AJP - Lung Cellular and Molecular Physiology, Vol 268, Issue 2 230-L238, Copyright © 1995 by American Physiological Society
Insulin modulation of bronchial epithelial cell fibronectin in vitro
D. J. Romberger, P. Pladsen, L. Claassen, M. Yoshida, J. D. Beckmann and S. I. Rennard
Research Service, Department of Veterans Affairs Medical Center, Omaha, Nebraska 68105.

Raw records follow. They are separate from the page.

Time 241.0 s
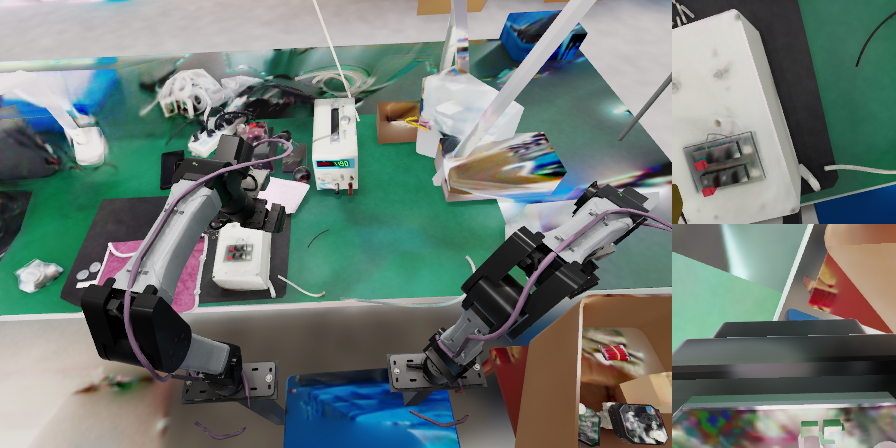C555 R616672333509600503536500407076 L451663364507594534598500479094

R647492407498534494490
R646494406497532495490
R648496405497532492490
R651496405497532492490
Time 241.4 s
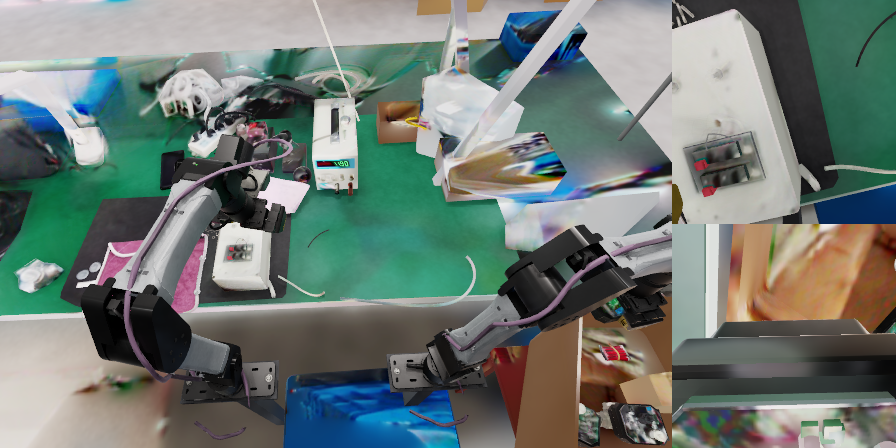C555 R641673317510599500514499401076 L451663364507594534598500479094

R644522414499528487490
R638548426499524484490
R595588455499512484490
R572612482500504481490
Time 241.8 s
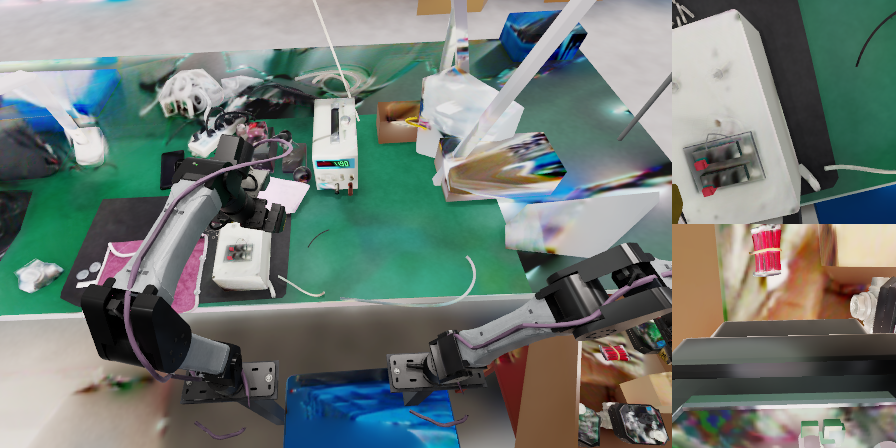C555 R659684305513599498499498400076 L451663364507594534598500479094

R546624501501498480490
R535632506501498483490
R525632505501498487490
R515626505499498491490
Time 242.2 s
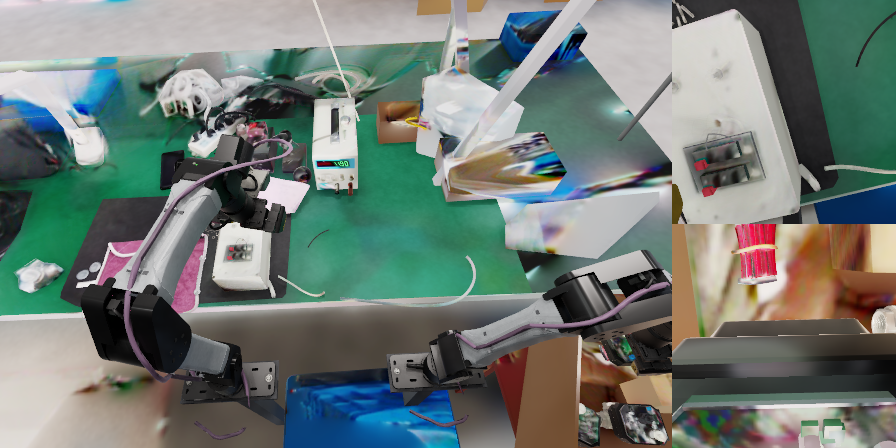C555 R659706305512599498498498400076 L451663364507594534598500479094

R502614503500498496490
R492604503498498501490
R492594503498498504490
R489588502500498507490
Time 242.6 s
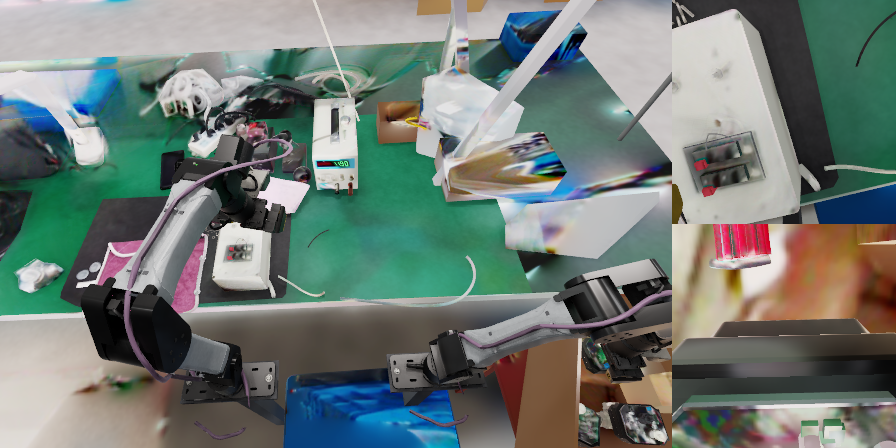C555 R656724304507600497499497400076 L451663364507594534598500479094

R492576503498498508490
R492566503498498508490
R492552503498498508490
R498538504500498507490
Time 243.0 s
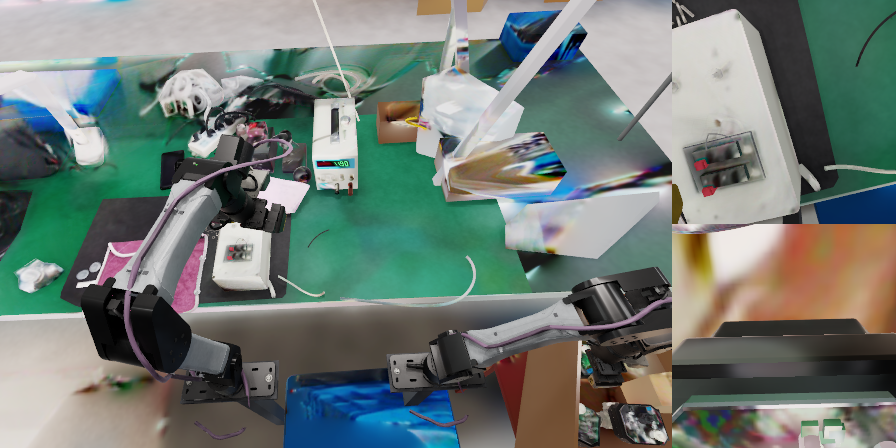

Fibronectin (Fn) is involved in the migration of epithelial cells in
re-epithelialization of wounds. Epithelial cell-derived Fn is particularly
potent as a chemotactic factor for bronchial epithelial cells (BECs) in
vitro. Thus modulation of airway epithelial cell Fn may be a key aspect of
airway repair. Insulin is both an important growth factor and known
chemotactic factor for cultured BECs. We postulated that insulin may
modulate Fn production of cultured BECs. We examined this hypothesis
utilizing bovine BECs in culture with serum-free media with and without
insulin. BECs grown in media without insulin released more Fn into culture
supernatants and contained more Fn in cell layers than cells grown with
insulin. Labeling of cells with [35S]methionine demonstrated an increase in
new protein production and Fn mRNA expression was increased. Increased Fn
in BEC cultures without insulin was associated with an increase in active
transforming growth factor-beta (TGF-beta) release as measured by a
standard bioassay. Increased BEC Fn in cultures without insulin was
partially inhibited by exposure of cultures to TGF-beta antibody. Thus
insulin appears to modulate BEC Fn production in vitro in part through a
TGF-beta-dependent mechanism. Insulin may be involved in airway repair
mechanisms through modulation of epithelial cell Fn production.